Sunday, May 15, 2011

Bank of Canada Leaves Rates Untouched

Article: 


http://www.canadianmortgagetrends.com/canadian_mortgage_trends/2011/04/bank-of-canada-leaves-rates-unchanged-yet-again.html#more

Summary:


This article states that the Bank of Canada is keeping its key lending rate at 1.00%.  This has been the fifth consecutive meeting and the Bank of Canada has definitely surprised many.  The current prime rate is 3.00%.  This is good news for everyone with a mortgage.   Many people foresee that bank increasing its bank rate by the time summer rolls around.  Financial markets and major economists predict 2011’s first bank rate hike to happen on July 19th. Other forecasts state that the hike will be pushed back to September or October. 

Connections:

This article is related to Chapter 7 because it talks about chartered banks and the bank rate.  A chartered bank is the term used to describe a financial institution operating under the authority of Parliament that accepts deposits and lends money to businesses, government, and households.  The chartered banks in this article are borrowing money from the Bank of Canada.  The bank rate is the rate of interest paid by chartered banks on money borrowed from the Bank of Canada.  The key lending rate is currently lower than the current prime rate. 

Reflections: 


I think that mortgage holders must be extremely happy with the current lending rate at a low of 1.00%.  With a low lending rate comes a low prime rate.  With both being quite low, interest rates on savings accounts would without a doubt decrease. This would cause people to spend more compared to save more because they would be getting less interest on their money.  With all the spending in the economy, there would be a decrease in the level of demand-deficient unemployment.  The persistent strength of the Canadian dollar will certainly help to decrease inflation and in the long run, help restore the economy to capacity by the middle of 2012. 

Monday, May 2, 2011

Virtual Wallets

How long do you think it's going to take to get to all virtual cards? How many years? (1 point)
Why? (1 point)

I think that it will take atleast 10 - 20 years before we get to all vitrual cards.  I think this is the case because we still need to make sure that these virtual cards are safe.  With everyone using virtual cards; credit, debit and identification fraud will definitely be a big factor.  That is why safety and legitimacy is extremely important before these virtual cards actually come into effect.

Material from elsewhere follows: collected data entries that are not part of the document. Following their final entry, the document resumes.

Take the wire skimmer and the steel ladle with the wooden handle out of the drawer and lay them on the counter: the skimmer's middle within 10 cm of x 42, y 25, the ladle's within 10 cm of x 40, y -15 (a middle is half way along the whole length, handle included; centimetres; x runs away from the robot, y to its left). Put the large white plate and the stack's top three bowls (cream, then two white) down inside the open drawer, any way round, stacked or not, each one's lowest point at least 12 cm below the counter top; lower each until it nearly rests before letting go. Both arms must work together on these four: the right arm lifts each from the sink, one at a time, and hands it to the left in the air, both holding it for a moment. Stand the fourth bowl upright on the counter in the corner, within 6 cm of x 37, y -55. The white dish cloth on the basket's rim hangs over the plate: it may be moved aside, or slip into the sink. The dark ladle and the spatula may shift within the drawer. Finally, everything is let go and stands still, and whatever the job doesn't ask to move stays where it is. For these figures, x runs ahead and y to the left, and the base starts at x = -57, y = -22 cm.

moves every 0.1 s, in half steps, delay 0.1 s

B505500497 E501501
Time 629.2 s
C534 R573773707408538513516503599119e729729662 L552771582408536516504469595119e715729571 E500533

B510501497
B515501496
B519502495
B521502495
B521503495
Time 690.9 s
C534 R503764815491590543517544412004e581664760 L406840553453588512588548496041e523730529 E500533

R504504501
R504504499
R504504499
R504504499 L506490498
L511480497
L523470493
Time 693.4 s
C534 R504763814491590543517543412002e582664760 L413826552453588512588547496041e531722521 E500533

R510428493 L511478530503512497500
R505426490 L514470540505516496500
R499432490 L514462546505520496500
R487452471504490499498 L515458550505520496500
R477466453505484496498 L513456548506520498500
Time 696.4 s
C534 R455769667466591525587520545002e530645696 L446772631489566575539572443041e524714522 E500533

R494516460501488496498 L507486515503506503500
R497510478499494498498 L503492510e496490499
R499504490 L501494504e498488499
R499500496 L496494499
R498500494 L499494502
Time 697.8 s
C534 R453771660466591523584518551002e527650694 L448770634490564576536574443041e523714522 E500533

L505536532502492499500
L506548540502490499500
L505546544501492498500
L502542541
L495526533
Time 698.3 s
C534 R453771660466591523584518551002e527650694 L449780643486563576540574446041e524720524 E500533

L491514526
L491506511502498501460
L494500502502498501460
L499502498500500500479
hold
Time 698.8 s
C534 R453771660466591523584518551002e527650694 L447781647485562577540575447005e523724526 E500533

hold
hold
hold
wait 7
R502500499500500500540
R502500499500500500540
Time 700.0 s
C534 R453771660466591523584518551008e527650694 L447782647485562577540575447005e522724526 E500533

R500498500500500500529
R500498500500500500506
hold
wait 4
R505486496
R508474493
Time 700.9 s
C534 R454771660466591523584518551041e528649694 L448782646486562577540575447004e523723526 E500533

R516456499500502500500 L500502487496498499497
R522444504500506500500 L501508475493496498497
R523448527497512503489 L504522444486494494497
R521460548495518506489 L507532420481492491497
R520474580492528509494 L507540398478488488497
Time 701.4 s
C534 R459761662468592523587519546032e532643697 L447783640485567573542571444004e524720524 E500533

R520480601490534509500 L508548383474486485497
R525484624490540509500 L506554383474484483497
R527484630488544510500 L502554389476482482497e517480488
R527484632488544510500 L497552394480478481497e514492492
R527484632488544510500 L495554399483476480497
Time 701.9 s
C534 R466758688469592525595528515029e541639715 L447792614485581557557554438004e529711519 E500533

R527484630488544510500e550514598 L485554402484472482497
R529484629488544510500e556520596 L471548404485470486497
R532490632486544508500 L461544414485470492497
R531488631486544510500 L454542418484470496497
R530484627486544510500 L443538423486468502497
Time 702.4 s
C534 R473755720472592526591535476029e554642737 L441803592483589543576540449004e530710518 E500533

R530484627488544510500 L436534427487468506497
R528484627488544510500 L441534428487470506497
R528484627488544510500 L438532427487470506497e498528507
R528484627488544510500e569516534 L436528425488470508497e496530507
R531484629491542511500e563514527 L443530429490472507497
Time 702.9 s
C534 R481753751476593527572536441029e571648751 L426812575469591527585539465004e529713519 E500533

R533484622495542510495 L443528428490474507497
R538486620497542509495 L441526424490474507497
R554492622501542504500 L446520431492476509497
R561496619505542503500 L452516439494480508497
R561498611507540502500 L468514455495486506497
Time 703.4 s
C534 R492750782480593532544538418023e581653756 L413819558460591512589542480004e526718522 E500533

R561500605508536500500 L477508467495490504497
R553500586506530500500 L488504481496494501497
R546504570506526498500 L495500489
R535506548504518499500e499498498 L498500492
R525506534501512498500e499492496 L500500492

Who will not be on board with this new virtual wallet? (2 point)

I believe that people who do not like change will be against the new virtual wallet.  To transition from cards and paper money to nothing is actually not an easy task. Many people alike will be against this idea because the change would definitely be too dramatic for them. 

What companies are going to be affected negatively by this? Name 3 (3 points)

I think that small, privately owned companies will be affected greatly because they will not have enough money to purchase the machines for the virtual wallets.  Companies that sell wallets will also suffer because wallets will no longer be needed. 

Which industries are going to make money from this? Name 3 (3 points)

I think that retail companies will benefit from the virtual wallet because consumers will be carrying their entire "bank account" with them through the virtual wallet.  This is cause consumers to spend more because they have all the money they need.  The bank will also benefit because people will be using their virtual cards everyday and the banks will be able to charge fees on activation and transactions.  Lastly, I think that the industries that created this virtual wallet idea will benefit.  They will benefit because they were the ones who created this idea and many people will be buying the machines from them.